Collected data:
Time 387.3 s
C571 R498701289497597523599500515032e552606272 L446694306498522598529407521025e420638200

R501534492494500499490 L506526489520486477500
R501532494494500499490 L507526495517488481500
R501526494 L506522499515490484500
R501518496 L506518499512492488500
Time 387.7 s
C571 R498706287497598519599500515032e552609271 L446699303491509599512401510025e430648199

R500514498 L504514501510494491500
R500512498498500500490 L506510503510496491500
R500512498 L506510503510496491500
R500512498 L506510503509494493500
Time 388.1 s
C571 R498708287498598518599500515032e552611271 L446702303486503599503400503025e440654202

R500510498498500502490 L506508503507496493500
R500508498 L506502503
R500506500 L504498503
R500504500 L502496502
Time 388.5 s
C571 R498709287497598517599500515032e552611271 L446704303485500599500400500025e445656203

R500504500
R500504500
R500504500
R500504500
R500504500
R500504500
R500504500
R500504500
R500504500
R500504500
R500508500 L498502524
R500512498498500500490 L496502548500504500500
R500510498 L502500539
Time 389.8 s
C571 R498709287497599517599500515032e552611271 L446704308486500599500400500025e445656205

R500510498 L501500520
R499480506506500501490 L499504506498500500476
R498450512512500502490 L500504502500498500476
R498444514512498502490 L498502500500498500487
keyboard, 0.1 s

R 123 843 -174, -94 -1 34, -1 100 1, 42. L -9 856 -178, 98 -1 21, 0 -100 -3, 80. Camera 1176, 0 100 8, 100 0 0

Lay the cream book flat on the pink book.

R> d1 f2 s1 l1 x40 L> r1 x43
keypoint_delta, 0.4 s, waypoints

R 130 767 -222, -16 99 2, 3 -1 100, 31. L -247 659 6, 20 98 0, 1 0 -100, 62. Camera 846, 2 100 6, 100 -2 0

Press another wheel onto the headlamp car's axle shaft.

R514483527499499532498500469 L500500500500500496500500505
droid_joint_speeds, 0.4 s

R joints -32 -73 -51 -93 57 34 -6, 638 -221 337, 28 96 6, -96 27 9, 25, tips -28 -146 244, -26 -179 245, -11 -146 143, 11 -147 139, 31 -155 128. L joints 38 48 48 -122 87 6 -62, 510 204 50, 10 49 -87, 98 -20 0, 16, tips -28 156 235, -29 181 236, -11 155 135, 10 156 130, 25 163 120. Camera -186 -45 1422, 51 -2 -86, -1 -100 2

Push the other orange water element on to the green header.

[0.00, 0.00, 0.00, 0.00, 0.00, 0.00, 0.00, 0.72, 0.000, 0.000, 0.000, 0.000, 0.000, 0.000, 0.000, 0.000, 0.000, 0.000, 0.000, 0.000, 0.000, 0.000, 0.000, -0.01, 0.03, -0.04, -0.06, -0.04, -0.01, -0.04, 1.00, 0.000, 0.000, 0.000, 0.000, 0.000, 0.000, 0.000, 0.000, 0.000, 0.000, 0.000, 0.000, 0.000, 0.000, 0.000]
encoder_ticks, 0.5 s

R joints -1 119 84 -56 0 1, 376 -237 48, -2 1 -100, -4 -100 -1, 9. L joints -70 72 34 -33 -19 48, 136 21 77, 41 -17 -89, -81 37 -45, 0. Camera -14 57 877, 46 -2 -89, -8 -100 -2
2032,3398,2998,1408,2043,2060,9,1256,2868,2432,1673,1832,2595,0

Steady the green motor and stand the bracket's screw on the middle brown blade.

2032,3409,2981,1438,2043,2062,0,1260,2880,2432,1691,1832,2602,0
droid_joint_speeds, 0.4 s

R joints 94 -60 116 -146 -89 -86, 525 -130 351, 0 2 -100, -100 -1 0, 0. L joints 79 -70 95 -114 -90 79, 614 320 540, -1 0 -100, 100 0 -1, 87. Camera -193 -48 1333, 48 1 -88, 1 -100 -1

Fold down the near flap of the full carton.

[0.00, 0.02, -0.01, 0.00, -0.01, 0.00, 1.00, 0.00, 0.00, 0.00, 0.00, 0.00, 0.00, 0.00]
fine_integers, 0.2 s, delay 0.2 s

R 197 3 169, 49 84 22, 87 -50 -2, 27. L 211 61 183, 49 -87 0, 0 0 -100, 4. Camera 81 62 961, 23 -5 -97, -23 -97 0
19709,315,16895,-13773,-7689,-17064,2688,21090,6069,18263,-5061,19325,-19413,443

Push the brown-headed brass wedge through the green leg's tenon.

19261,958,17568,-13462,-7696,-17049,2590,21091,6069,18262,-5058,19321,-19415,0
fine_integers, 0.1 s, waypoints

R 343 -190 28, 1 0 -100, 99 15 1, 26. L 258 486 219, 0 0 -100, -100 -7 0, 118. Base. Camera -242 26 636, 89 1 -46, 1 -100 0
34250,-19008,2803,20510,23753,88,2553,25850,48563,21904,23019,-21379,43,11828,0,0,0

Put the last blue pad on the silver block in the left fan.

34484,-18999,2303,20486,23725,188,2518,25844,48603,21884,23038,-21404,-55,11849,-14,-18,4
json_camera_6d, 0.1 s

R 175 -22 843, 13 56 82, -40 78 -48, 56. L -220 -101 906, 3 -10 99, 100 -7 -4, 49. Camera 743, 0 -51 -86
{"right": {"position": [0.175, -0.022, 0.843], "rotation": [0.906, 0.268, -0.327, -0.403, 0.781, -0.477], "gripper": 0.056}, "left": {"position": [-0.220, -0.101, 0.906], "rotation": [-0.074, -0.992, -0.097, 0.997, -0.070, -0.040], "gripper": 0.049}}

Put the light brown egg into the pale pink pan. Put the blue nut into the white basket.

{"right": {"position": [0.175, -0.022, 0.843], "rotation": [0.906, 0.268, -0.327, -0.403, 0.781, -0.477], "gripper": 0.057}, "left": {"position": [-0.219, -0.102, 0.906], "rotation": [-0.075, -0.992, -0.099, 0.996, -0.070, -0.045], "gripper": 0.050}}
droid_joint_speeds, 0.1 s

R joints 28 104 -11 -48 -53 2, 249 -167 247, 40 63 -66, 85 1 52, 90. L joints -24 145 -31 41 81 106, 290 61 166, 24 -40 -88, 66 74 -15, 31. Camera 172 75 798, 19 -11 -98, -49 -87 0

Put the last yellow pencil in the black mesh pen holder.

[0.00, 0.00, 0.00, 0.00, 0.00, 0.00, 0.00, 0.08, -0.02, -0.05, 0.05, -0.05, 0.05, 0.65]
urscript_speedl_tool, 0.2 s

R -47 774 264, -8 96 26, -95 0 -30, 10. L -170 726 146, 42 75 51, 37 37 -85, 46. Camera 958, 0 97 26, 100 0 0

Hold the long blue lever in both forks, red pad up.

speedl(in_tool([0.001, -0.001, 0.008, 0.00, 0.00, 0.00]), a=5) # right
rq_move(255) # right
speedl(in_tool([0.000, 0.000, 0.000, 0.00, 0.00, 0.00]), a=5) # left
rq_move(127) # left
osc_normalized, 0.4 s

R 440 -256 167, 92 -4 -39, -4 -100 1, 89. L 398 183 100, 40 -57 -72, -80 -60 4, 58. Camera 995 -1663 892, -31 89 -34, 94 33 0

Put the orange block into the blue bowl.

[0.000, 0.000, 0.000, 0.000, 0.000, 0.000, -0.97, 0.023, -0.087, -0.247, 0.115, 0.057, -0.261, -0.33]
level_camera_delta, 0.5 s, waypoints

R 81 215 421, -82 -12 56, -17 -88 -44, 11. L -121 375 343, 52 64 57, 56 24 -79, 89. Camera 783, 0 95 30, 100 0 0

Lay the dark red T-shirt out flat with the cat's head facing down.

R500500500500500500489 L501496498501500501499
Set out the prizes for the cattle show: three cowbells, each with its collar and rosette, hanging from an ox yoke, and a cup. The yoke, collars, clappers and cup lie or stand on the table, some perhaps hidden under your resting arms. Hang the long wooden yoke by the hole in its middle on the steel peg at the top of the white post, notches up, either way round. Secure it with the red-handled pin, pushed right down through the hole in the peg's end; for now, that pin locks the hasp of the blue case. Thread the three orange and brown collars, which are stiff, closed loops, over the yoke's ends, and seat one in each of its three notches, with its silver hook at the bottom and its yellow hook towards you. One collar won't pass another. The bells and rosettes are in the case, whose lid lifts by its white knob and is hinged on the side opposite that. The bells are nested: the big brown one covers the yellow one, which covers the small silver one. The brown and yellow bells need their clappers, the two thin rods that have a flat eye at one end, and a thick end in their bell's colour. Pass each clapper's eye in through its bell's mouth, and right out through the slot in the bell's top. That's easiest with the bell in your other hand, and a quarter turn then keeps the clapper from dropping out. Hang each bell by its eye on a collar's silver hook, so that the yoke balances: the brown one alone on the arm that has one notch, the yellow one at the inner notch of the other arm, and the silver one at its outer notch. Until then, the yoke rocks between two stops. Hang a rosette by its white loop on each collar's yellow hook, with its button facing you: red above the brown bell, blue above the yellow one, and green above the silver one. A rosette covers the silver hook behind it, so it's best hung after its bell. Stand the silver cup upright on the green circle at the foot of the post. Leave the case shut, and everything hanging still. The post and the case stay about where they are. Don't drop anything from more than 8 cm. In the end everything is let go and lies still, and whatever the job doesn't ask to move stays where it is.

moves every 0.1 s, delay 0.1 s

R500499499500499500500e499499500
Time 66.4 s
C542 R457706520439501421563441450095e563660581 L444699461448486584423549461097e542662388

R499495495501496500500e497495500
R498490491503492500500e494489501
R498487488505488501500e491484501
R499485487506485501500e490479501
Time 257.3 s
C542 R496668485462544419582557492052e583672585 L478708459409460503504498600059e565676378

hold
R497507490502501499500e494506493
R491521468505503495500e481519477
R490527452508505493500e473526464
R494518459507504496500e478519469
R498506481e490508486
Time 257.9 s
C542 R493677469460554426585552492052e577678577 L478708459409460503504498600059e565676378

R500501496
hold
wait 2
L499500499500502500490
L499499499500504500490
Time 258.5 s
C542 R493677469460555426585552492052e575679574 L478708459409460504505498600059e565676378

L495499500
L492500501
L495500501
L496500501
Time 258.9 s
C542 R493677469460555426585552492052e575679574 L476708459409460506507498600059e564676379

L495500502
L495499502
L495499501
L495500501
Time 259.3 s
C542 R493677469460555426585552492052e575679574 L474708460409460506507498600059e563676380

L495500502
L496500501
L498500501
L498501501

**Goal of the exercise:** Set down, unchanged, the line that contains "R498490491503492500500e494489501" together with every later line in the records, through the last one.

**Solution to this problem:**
R498490491503492500500e494489501
R498487488505488501500e491484501
R499485487506485501500e490479501
Time 257.3 s
C542 R496668485462544419582557492052e583672585 L478708459409460503504498600059e565676378

hold
R497507490502501499500e494506493
R491521468505503495500e481519477
R490527452508505493500e473526464
R494518459507504496500e478519469
R498506481e490508486
Time 257.9 s
C542 R493677469460554426585552492052e577678577 L478708459409460503504498600059e565676378

R500501496
hold
wait 2
L499500499500502500490
L499499499500504500490
Time 258.5 s
C542 R493677469460555426585552492052e575679574 L478708459409460504505498600059e565676378

L495499500
L492500501
L495500501
L496500501
Time 258.9 s
C542 R493677469460555426585552492052e575679574 L476708459409460506507498600059e564676379

L495500502
L495499502
L495499501
L495500501
Time 259.3 s
C542 R493677469460555426585552492052e575679574 L474708460409460506507498600059e563676380

L495500502
L496500501
L498500501
L498501501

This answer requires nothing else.